Church of the Covenant
Boston, MA
2000

LENT PROJECT CHALLENGED PARISHIONERS

Rev. Richard Spalding of the Church of the Covenant in Back Bay says his congregation of 250 takes pride in fresh ways of thinking. Still, nobody really knew what they were in for when flamboyant artist Michael Dowling was asked to lead them in development of a public installation for the observance of Lent.

"Someone in the congregation suggested we should bring in photographs and clippings and do a collage," says Dowling. "I said, `Well, that's an arts and crafts project. Do we want to do that or do we want to make a piece about transcendence?' They did, but I'm speaking the language of art and they are speaking another language. So part of it was we had to learn a language together first, and then speak in that language as a community. Dowling, best known for his annual Medicine Wheel installation at the Boston Cyclorama to honor AIDS victims, rarely does anything small. The final plan involved many new experiences unusual to church members, such as a fire pit on Newbury Street where members of the congregation brought tree branches to be blackened and later covered with gold leaf, and performance art-like services where a gilded tree was carried through the church aisle on Ash Wednesday and hung above the altar.

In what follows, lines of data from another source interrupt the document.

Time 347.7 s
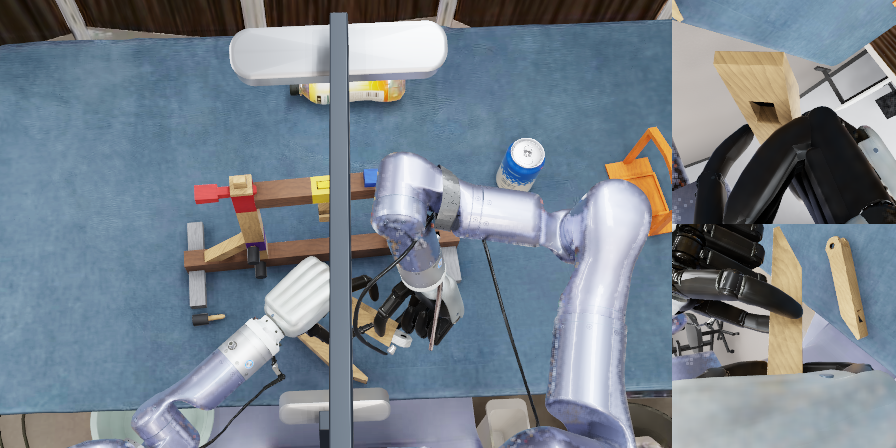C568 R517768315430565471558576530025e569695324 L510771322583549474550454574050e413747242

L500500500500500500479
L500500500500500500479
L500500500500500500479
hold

"We think of people on the receiving end of art as being an audience," says Spalding, "and mostly I think the job description of an audience is to be pretty passive. Well, a congregation is not an audience, they are participants. So that's what links it to performance art. Everything we did was designed to grab people by the lapel and pull them in. We knew there would be a certain amount of resistance, and there were a few angry people for a while, but their anger ended up blossoming into a much larger conversation, a lot of it happening through e-mails between everybody."

Church members all participated in bringing the branches for Lent, and about 65 volunteers spent long hours varnishing the branches and then covering them with the tissue-paper-thin sheets of gold leaf. The branches were eventually hung in the doorway of the church.

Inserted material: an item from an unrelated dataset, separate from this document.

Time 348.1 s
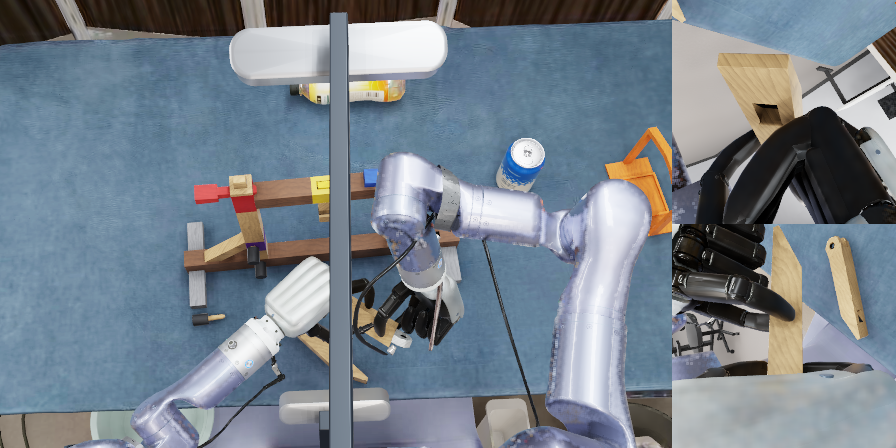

"It was a 36-hour vigil that started at noon on Good Friday and ended at midnight on Easter morning," says Dowling. "We invited people to live in the church during the period to do the work of transforming the branches into golden boughs. They had to all be painted twice, then varnished, then the leaf was put on. One parishoner who was blind tied filaments on the branches. Fourteen people ended up sleeping in the church. It became like this physical meditation. It was very magical."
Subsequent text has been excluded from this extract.